Análisis integral del impacto
Los investigadores evaluarán diversos aspectos relacionados con la evolución clínica de los participantes: desde su capacidad funcional hasta su estado emocional y calidad de vida. Las valoraciones se llevarán a cabo al ingreso, al alta hospitalaria y un mes después de finalizar el tratamiento para determinar si los beneficios obtenidos perduran en el tiempo.
Aparte de los resultados clínicos, también se analizará la viabilidad económica de implementar estas intervenciones dentro del sistema sanitario. Misericòrdia Carles-Lavila, profesora del Departamento de Economía de la URV, enfatiza que conocer no solo si una intervención es efectiva sino también qué recursos requiere es clave para tomar decisiones eficientes y sostenibles sobre futuras implementaciones.
Con una treintena de participantes ya inscritos en el estudio, los resultados permitirán determinar si estos entornos enriquecidos pueden convertirse en herramientas complementarias efectivas para mejorar la rehabilitación tras un ictus. Este proyecto está financiado por el Ministerio de Ciencia, Innovación y Universidades dentro de la convocatoria Generación del Conocimiento.
Preguntas sobre la noticia
¿Qué es el ensayo clínico RehArt y cuál es su objetivo?
El ensayo clínico RehArt evalúa si incorporar actividades sociales, lúdicas y musicales a la rehabilitación de pacientes que han sufrido un ictus mejora su recuperación funcional, cognitiva y emocional. Se centra en las primeras semanas tras el ictus, un periodo crítico para la plasticidad cerebral.
¿Cómo se estructura el entorno enriquecido para los pacientes?
El entorno enriquecido permite a los pacientes participar en actividades significativas relacionadas con sus intereses y aficiones durante su hospitalización. Este espacio incluye libros, juegos de mesa, material artístico y recursos para actividades de jardinería, fomentando la participación activa de familiares y cuidadores.

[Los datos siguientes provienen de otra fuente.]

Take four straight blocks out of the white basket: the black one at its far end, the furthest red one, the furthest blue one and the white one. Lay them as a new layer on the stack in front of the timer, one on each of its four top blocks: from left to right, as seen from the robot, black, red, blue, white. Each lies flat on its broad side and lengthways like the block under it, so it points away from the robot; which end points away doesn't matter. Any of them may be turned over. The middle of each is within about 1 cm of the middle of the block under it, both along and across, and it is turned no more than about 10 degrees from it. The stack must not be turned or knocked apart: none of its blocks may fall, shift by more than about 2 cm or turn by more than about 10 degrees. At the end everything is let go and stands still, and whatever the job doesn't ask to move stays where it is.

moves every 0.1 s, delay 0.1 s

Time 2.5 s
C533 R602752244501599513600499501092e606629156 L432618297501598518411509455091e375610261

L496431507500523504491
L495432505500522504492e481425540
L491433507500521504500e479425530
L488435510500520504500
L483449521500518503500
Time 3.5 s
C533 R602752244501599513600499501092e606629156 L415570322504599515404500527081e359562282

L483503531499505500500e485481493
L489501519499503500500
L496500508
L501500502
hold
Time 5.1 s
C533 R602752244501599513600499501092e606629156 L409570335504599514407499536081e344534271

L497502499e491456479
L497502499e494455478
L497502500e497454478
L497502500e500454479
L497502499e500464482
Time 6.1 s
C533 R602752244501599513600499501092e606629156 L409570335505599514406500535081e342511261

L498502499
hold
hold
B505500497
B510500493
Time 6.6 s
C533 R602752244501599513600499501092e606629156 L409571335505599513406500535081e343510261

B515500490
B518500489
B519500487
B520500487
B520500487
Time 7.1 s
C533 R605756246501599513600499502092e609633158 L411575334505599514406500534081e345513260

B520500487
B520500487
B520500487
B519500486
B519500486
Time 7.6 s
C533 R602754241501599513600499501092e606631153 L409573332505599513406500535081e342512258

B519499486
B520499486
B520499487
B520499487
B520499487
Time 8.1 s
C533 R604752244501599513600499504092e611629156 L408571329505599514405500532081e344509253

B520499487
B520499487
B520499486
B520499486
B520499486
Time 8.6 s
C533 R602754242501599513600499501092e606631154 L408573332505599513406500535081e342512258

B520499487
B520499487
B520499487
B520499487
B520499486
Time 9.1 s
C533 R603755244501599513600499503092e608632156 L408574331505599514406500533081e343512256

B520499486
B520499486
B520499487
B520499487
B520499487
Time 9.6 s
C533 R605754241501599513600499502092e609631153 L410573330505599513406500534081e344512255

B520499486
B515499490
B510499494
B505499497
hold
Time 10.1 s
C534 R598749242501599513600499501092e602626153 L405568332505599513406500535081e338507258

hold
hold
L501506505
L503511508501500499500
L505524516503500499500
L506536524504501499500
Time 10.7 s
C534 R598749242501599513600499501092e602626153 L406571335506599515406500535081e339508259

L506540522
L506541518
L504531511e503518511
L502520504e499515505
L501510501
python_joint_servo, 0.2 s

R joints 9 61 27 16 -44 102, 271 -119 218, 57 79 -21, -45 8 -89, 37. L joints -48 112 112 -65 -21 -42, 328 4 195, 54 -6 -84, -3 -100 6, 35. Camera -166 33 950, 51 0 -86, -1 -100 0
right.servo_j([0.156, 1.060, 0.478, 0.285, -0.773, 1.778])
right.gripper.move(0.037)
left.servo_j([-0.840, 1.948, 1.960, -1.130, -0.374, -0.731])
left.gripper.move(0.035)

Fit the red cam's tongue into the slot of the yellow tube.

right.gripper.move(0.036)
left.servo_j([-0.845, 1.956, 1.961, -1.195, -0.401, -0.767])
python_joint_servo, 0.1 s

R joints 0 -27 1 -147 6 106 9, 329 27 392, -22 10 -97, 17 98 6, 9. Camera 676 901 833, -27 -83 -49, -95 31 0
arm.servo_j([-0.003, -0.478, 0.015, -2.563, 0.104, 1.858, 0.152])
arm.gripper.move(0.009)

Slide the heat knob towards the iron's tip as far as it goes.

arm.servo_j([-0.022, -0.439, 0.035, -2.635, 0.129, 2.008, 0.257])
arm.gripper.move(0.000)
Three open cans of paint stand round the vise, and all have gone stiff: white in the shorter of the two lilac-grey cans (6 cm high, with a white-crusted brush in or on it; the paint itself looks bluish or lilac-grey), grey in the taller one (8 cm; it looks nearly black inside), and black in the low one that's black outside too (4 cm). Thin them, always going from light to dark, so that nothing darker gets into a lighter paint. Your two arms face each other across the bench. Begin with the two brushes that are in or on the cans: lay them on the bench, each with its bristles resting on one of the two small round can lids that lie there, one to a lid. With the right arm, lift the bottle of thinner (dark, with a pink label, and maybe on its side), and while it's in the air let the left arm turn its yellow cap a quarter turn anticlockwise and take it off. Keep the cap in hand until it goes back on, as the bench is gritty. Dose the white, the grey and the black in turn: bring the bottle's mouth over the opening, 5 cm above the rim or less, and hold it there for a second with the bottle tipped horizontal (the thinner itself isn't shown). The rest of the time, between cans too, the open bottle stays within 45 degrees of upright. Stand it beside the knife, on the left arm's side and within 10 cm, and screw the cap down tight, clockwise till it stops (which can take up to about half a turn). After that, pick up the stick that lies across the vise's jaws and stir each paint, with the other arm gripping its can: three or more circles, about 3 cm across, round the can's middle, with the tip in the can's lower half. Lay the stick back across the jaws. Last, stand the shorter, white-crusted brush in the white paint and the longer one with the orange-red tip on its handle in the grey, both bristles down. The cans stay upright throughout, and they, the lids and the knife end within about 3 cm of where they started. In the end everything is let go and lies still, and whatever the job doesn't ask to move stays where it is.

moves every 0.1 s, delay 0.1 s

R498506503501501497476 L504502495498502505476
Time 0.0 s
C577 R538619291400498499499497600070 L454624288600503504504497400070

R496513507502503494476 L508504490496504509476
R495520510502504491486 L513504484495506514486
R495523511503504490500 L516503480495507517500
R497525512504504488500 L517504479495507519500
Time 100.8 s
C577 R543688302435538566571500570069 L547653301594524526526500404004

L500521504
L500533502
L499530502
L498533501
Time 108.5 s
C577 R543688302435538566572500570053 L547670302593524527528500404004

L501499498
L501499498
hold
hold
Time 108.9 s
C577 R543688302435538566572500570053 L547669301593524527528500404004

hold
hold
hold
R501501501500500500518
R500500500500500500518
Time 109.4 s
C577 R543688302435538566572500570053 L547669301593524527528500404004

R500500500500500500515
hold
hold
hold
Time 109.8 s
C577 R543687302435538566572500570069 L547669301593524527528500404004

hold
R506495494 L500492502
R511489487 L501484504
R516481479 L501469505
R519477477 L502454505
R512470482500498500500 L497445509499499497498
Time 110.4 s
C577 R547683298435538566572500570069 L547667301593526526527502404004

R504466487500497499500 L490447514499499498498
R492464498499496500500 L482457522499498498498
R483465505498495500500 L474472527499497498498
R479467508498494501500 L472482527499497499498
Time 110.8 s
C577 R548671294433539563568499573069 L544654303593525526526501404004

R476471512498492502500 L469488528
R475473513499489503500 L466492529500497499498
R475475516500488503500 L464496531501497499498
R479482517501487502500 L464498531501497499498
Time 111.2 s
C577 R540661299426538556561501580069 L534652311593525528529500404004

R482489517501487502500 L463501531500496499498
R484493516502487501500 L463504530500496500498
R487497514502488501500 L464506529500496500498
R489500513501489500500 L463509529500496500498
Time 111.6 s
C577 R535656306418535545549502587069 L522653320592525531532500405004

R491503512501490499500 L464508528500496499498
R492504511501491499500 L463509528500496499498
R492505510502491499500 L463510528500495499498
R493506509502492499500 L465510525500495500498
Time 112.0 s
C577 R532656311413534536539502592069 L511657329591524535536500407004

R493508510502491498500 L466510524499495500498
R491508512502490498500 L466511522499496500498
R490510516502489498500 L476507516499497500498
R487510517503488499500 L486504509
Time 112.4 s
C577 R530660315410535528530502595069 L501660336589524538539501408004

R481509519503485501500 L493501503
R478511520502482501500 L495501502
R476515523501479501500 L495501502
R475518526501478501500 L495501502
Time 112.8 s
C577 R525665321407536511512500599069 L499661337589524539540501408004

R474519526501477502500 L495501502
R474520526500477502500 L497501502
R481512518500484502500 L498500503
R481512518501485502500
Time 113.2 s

¿Qué tipos de actividades se realizan en el entorno enriquecido?
Los participantes asisten a sesiones grupales guiadas por una terapeuta ocupacional, donde las actividades son personalizadas según los intereses de cada paciente e incluyen un enfoque especial en la música, que ha mostrado beneficios en la recuperación neurológica.
¿Qué aspectos se evaluarán en los participantes del estudio?
Se evaluará la evolución de los participantes en términos de capacidad funcional para realizar actividades cotidianas, función motora, capacidades cognitivas, estado emocional y calidad de vida. Las valoraciones se realizarán al ingreso, al alta hospitalaria y un mes después del tratamiento.